Results from an early-stage clinical trial called APPROACH show that an investigational HIV vaccine regimen was well-tolerated and generated immune responses against HIV in healthy adults. The APPROACH findings, as well as results expected in late 2017 from another early-stage clinical trial called TRAVERSE, will form the basis of the decision whether to move forward with a larger trial in southern Africa to evaluate vaccine safety and efficacy among women at risk of acquiring HIV.

The APPROACH results were at the 9th International AIDS Society Conference on HIV Science in Paris.
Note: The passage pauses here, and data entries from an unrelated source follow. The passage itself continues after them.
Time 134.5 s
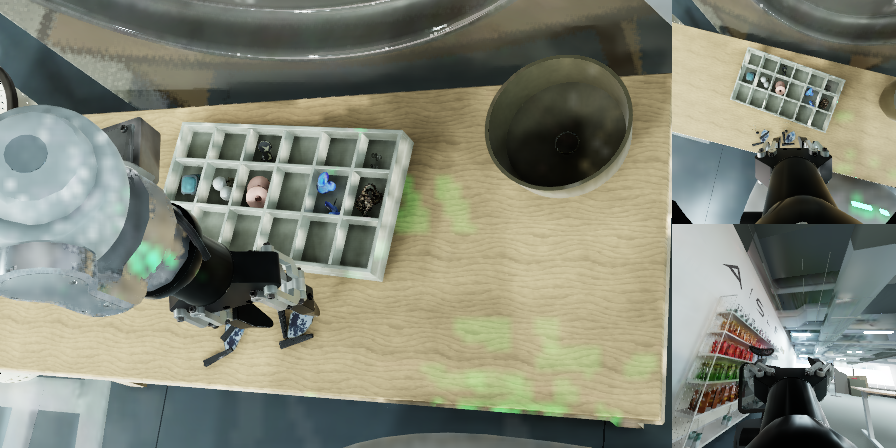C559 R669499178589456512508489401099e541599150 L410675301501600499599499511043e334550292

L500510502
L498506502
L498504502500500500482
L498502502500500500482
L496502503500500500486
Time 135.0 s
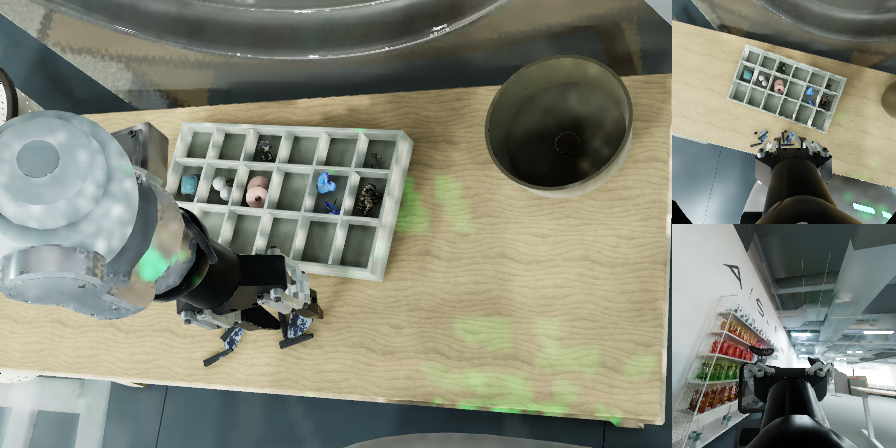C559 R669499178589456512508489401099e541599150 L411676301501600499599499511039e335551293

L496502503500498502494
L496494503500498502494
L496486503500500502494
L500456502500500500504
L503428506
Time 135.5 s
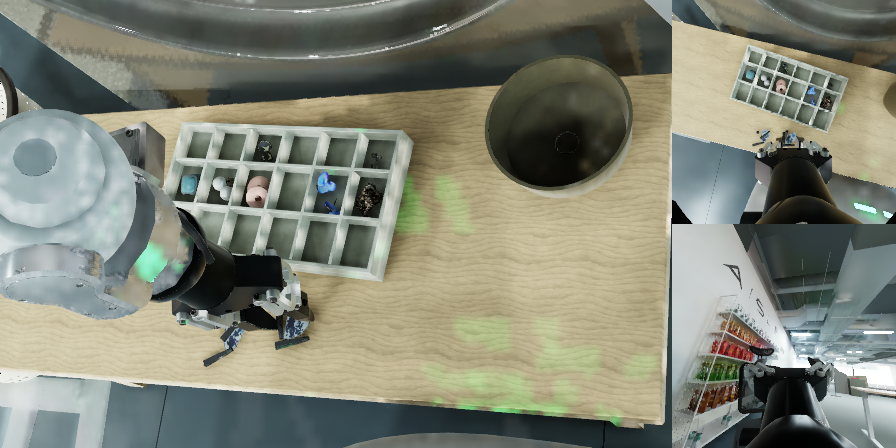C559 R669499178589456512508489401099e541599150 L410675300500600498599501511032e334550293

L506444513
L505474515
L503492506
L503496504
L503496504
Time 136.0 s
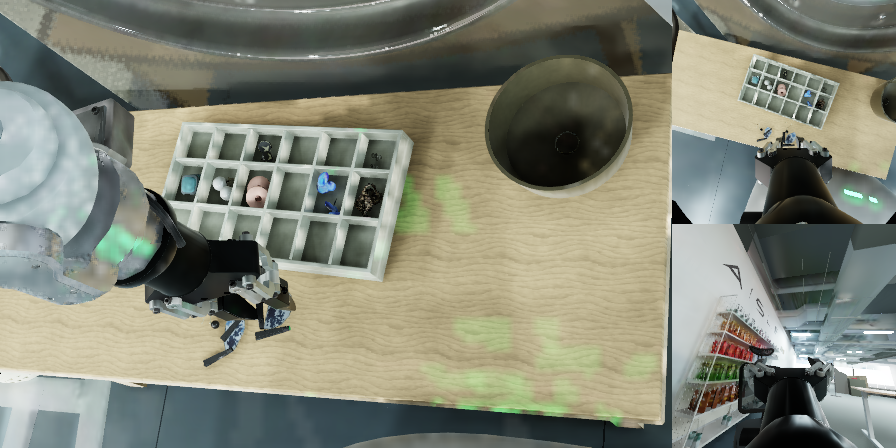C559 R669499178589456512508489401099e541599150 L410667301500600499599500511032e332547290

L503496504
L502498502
The experimental vaccine regimens evaluated in APPROACH are based on "mosaic" vaccines designed to induce immunological responses against a wide variety of HIV subtypes responsible for HIV infections globally. Different HIV subtypes, or clades, predominate in various geographic regions around the world. The National Institute of Allergy and Infectious Diseases (NIAID), part of the National Institutes of Health, funded pre-clinical development of these vaccines. Together with other partners, NIAID supported the APPROACH trial, which is sponsored by Janssen Vaccines & Prevention B.V., part of the Janssen Pharmaceutical Companies of Johnson & Johnson. The manufacture and clinical development of the mosaic vaccines are led by Janssen.

"A safe and effective HIV vaccine would be a powerful tool to reduce new HIV infections worldwide and help bring about a durable end to the HIV/AIDS pandemic," said NIAID Director Anthony S. Fauci, M.D. "By exploring multiple promising avenues of vaccine development research, we expand our opportunities to achieve these goals."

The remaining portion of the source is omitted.